Hewlett Packard Enterprise has announced its own version cognitive computing offering – the company prefers the term “machine learning-as-a-service” and is meant to give developers tools to building data-rich applications.

HPE Haven OnDemand is now commercially available, and is a Microsoft Azure-based cloud platform with machine learning APIs and services targeting developers, starups and enterprises.

The platform is able to perform analytics on data including text, audio, image, social, web and video.

The platform, while just released publicly, has been in testing since late 2014. HPE claims there are currently over 12,000 developers on the platform.

“HPE Haven OnDemand democratizes big data by bringing the power of machine learning, traditionally reserved for high-end, highly trained data scientists, to the mainstream developer community,” Colin Mahony, senior vice president and general manager at HPE Big Data said in a statement.
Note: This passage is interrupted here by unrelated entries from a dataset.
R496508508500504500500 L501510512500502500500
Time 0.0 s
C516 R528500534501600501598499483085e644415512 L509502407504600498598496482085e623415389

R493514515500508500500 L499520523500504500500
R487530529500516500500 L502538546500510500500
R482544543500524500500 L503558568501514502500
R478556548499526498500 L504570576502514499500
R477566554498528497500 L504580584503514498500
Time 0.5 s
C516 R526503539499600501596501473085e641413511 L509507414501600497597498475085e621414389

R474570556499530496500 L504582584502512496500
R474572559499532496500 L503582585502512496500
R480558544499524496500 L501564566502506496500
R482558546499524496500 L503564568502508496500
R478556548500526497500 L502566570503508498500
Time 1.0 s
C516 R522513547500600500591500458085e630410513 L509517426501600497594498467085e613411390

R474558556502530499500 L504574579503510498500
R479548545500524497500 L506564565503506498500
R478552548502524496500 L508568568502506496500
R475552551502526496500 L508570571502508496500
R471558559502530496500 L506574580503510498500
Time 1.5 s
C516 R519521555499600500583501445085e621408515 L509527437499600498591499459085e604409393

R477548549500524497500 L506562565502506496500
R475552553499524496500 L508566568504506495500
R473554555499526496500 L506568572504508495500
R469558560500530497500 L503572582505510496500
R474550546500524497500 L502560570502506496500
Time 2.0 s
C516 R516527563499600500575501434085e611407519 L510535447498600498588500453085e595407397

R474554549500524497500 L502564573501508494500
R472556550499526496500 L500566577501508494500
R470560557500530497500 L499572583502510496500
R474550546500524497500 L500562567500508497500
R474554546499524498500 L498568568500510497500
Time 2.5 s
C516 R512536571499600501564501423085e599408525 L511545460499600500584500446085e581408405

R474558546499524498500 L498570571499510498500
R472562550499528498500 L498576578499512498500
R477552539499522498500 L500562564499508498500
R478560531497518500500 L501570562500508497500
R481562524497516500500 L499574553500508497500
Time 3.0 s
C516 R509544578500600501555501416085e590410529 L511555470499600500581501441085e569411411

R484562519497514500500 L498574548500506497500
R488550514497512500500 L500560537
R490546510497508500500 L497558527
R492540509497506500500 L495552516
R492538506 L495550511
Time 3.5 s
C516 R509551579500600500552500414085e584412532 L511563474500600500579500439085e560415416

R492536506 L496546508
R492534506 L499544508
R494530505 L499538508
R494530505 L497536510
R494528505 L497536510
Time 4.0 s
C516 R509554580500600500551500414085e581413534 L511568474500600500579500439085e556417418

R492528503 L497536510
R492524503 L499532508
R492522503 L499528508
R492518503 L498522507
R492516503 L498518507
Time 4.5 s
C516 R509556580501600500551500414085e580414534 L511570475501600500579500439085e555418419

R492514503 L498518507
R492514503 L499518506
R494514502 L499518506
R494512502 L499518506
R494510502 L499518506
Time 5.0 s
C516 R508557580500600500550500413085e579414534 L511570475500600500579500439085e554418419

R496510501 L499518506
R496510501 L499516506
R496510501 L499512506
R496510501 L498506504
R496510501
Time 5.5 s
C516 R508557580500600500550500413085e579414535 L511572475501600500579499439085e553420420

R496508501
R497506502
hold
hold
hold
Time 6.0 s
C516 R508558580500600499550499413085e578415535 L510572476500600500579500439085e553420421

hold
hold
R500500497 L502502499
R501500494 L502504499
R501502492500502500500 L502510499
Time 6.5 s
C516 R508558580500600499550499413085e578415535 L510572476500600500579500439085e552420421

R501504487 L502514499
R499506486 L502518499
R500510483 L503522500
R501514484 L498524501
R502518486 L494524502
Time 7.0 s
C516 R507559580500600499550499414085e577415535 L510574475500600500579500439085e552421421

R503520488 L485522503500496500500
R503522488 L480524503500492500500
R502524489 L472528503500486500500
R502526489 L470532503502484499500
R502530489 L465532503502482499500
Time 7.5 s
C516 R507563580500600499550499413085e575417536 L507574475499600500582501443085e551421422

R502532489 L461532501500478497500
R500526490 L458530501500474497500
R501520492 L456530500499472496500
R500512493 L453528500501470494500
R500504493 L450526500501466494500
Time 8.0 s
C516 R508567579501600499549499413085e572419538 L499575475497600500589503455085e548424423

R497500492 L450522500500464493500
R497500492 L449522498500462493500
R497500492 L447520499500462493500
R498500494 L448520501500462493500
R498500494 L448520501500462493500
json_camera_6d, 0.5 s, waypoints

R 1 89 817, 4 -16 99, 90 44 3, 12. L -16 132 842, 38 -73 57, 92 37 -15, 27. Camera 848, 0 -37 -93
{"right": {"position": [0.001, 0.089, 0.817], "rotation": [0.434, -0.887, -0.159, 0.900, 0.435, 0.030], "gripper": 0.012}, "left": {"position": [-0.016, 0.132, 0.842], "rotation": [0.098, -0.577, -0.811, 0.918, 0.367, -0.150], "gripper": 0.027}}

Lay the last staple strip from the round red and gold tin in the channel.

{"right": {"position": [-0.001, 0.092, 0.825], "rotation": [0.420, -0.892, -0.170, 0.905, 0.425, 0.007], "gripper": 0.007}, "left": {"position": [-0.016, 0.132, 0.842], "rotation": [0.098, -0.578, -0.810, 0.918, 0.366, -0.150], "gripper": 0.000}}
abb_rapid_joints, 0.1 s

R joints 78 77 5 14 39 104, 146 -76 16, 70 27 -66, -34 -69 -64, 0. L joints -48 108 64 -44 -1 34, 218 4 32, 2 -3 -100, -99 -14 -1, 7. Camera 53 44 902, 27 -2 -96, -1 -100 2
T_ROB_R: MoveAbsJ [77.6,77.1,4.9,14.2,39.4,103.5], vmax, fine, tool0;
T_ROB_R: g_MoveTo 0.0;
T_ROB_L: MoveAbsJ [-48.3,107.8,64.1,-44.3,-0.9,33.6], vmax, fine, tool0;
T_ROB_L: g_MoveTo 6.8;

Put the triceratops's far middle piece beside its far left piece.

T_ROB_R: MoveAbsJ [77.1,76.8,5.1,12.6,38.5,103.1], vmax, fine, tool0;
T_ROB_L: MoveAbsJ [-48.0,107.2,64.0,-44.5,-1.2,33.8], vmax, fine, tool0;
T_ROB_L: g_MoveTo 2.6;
Its capabilities currently include text and meaning analysis, information conversion, optical character recognition, cross-platform hybrid cloud search, image recognition and face detection, graph analysis for patterns and trends such as on social media, prediction and recommendation, and speech recognition with support for “over 50 languages.”

As with Watson, where IBM spent much of 2015 demonstrating applications in various verticals, be it medicine or Christmas shopping, it remains to be seen whether HPE will do the same with Haven OnDemand.

The service is marketed as a freemium product with free testing and development, with SLA-based commercial pricing for other deployments.